This project explores an unusual idea: transforming code features into art. It’s an ongoing experiment in using neural networks to visualize the structure and “feel” of code as images — not for aesthetics alone, but to find patterns and relationships hidden inside code representations.
I’m building and refining this project gradually, learning as I go. It’s not perfect, and that’s exactly why it’s here — to grow.
The model takes a numerical feature representation of code and generates images that reflect underlying structure and semantics.
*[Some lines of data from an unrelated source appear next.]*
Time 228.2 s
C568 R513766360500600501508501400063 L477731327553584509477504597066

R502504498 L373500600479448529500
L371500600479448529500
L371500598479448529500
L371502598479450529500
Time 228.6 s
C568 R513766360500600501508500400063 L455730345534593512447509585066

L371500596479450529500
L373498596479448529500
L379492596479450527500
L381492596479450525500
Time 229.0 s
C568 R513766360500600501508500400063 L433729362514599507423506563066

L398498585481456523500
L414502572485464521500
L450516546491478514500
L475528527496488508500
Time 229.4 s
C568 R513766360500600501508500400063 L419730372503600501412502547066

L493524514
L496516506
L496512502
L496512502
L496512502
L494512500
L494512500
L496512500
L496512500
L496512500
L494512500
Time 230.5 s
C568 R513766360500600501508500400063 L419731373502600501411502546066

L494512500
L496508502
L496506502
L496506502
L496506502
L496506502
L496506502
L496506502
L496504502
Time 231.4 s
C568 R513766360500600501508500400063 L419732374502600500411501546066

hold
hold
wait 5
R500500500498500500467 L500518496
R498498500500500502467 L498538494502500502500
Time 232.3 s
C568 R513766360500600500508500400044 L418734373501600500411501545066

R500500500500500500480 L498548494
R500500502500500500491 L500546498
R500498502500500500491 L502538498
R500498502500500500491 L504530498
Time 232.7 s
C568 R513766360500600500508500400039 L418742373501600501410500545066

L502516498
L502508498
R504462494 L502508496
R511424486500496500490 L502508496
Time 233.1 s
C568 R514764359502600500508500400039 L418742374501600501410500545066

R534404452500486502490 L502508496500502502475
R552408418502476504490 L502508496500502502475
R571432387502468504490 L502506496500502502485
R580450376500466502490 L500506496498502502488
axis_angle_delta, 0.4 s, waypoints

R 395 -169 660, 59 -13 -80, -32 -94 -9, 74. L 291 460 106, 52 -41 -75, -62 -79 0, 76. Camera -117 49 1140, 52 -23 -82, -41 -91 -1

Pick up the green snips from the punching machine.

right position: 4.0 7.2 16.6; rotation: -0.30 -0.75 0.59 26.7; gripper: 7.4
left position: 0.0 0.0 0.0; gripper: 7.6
The generator is trained to preserve variance, similarity, and diversity across features, and then evaluated using several clustering and correlation metrics.
The included evaluator (CodeImageEvaluator) measures:
- Clustering Quality: how well the generated images group by code type
- Similarity Preservation: how code similarity translates into image similarity
- Diversity: visual and statistical diversity of outputs
- t-SNE Visualization: 2D projection of generated images for visual inspection
You can try the model interactively on Hugging Face Spaces.
A simple demo lets you:
- Input your own code
- Watch it generate an image instantly
- Explore how feature changes affect the final output
Live Demo: https://huggingface.co/spaces/munjed/code2art
Silhouette Score: 0.2800
Calinski-Harabasz: 1526.63
Davies-Bouldin: 1.52
Pearson Correlation: 0.92
Spearman Correlation: 0.80
Within-image Variance: 0.40
Between-image Diversity: 361.50
The model currently shows strong similarity preservation, meaning it captures relationships between code samples well, but clustering and visual clarity still need work.
- Generated images lack strong structural coherence — they sometimes look abstract or noisy.
- Loss stability issues — balancing variance and reconstruction terms is tricky.
- Feature variance preservation can explode or vanish depending on learning rate and scaling.
- Higher resolutions (e.g. 256x256) increase complexity fast, sometimes degrading output quality.
- Code Extraction need more improvement to get the features dataset we need for different languages.
- Stabilize training using better loss normalization and dynamic weighting.
- Experiment with pretrained visual priors or diffusion-based conditioning.
- Possibly integrate contrastive learning or VAE-like embeddings.
MIT — feel free to use, modify, and build upon it.